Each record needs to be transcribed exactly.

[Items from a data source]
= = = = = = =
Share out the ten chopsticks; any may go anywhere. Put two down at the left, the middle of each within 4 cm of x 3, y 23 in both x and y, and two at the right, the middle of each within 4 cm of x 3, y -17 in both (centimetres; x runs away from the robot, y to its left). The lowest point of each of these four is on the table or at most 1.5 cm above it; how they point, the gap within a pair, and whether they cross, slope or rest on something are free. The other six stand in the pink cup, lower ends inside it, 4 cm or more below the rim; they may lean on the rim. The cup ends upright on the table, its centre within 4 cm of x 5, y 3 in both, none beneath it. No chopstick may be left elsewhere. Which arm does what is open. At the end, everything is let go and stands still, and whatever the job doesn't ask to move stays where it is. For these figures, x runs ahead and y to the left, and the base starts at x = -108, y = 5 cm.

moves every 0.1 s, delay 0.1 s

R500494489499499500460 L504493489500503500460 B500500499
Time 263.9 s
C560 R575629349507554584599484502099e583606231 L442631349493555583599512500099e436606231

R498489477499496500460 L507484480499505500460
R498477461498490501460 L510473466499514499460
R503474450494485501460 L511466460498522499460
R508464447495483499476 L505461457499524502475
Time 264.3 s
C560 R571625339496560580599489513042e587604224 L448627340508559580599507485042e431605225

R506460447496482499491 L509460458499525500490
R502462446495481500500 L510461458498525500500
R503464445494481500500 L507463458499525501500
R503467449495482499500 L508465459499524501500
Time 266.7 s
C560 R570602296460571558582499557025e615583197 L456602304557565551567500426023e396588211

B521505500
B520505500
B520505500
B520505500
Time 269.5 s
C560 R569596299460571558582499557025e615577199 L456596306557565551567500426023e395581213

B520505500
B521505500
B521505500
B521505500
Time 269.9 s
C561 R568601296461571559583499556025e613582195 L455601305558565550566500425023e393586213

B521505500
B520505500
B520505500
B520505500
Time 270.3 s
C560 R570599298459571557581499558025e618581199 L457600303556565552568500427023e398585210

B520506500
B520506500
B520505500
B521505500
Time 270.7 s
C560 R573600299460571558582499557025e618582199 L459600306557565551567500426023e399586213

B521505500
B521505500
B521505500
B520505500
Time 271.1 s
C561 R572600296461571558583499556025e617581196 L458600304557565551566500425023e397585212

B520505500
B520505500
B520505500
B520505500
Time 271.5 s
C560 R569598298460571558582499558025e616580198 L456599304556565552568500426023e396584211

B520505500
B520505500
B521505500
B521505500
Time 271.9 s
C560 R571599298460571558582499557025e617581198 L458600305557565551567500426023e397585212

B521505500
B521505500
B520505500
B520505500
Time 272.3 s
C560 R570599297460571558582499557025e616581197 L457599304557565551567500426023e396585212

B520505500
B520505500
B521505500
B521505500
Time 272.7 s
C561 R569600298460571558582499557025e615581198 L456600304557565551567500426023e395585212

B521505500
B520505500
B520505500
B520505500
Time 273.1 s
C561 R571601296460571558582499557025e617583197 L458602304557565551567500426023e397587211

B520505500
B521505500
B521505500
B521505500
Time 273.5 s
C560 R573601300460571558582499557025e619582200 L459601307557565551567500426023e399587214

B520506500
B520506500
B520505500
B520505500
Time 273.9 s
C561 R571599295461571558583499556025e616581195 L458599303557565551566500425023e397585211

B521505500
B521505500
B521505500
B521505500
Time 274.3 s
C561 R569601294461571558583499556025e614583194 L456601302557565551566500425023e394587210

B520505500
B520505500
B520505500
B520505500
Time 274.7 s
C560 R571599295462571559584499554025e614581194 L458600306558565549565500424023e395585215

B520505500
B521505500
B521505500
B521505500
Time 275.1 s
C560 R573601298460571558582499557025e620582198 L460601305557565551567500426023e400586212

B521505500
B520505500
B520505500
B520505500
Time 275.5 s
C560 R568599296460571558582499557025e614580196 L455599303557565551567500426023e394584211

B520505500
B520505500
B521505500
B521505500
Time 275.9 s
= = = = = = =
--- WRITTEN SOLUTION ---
Share out the ten chopsticks; any may go anywhere. Put two down at the left, the middle of each within 4 cm of x 3, y 23 in both x and y, and two at the right, the middle of each within 4 cm of x 3, y -17 in both (centimetres; x runs away from the robot, y to its left). The lowest point of each of these four is on the table or at most 1.5 cm above it; how they point, the gap within a pair, and whether they cross, slope or rest on something are free. The other six stand in the pink cup, lower ends inside it, 4 cm or more below the rim; they may lean on the rim. The cup ends upright on the table, its centre within 4 cm of x 5, y 3 in both, none beneath it. No chopstick may be left elsewhere. Which arm does what is open. At the end, everything is let go and stands still, and whatever the job doesn't ask to move stays where it is. For these figures, x runs ahead and y to the left, and the base starts at x = -108, y = 5 cm.

moves every 0.1 s, delay 0.1 s

R500494489499499500460 L504493489500503500460 B500500499
Time 263.9 s
C560 R575629349507554584599484502099e583606231 L442631349493555583599512500099e436606231

R498489477499496500460 L507484480499505500460
R498477461498490501460 L510473466499514499460
R503474450494485501460 L511466460498522499460
R508464447495483499476 L505461457499524502475
Time 264.3 s
C560 R571625339496560580599489513042e587604224 L448627340508559580599507485042e431605225

R506460447496482499491 L509460458499525500490
R502462446495481500500 L510461458498525500500
R503464445494481500500 L507463458499525501500
R503467449495482499500 L508465459499524501500
Time 266.7 s
C560 R570602296460571558582499557025e615583197 L456602304557565551567500426023e396588211

B521505500
B520505500
B520505500
B520505500
Time 269.5 s
C560 R569596299460571558582499557025e615577199 L456596306557565551567500426023e395581213

B520505500
B521505500
B521505500
B521505500
Time 269.9 s
C561 R568601296461571559583499556025e613582195 L455601305558565550566500425023e393586213

B521505500
B520505500
B520505500
B520505500
Time 270.3 s
C560 R570599298459571557581499558025e618581199 L457600303556565552568500427023e398585210

B520506500
B520506500
B520505500
B521505500
Time 270.7 s
C560 R573600299460571558582499557025e618582199 L459600306557565551567500426023e399586213

B521505500
B521505500
B521505500
B520505500
Time 271.1 s
C561 R572600296461571558583499556025e617581196 L458600304557565551566500425023e397585212

B520505500
B520505500
B520505500
B520505500
Time 271.5 s
C560 R569598298460571558582499558025e616580198 L456599304556565552568500426023e396584211

B520505500
B520505500
B521505500
B521505500
Time 271.9 s
C560 R571599298460571558582499557025e617581198 L458600305557565551567500426023e397585212

B521505500
B521505500
B520505500
B520505500
Time 272.3 s
C560 R570599297460571558582499557025e616581197 L457599304557565551567500426023e396585212

B520505500
B520505500
B521505500
B521505500
Time 272.7 s
C561 R569600298460571558582499557025e615581198 L456600304557565551567500426023e395585212

B521505500
B520505500
B520505500
B520505500
Time 273.1 s
C561 R571601296460571558582499557025e617583197 L458602304557565551567500426023e397587211

B520505500
B521505500
B521505500
B521505500
Time 273.5 s
C560 R573601300460571558582499557025e619582200 L459601307557565551567500426023e399587214

B520506500
B520506500
B520505500
B520505500
Time 273.9 s
C561 R571599295461571558583499556025e616581195 L458599303557565551566500425023e397585211

B521505500
B521505500
B521505500
B521505500
Time 274.3 s
C561 R569601294461571558583499556025e614583194 L456601302557565551566500425023e394587210

B520505500
B520505500
B520505500
B520505500
Time 274.7 s
C560 R571599295462571559584499554025e614581194 L458600306558565549565500424023e395585215

B520505500
B521505500
B521505500
B521505500
Time 275.1 s
C560 R573601298460571558582499557025e620582198 L460601305557565551567500426023e400586212

B521505500
B520505500
B520505500
B520505500
Time 275.5 s
C560 R568599296460571558582499557025e614580196 L455599303557565551567500426023e394584211

B520505500
B520505500
B521505500
B521505500
Time 275.9 s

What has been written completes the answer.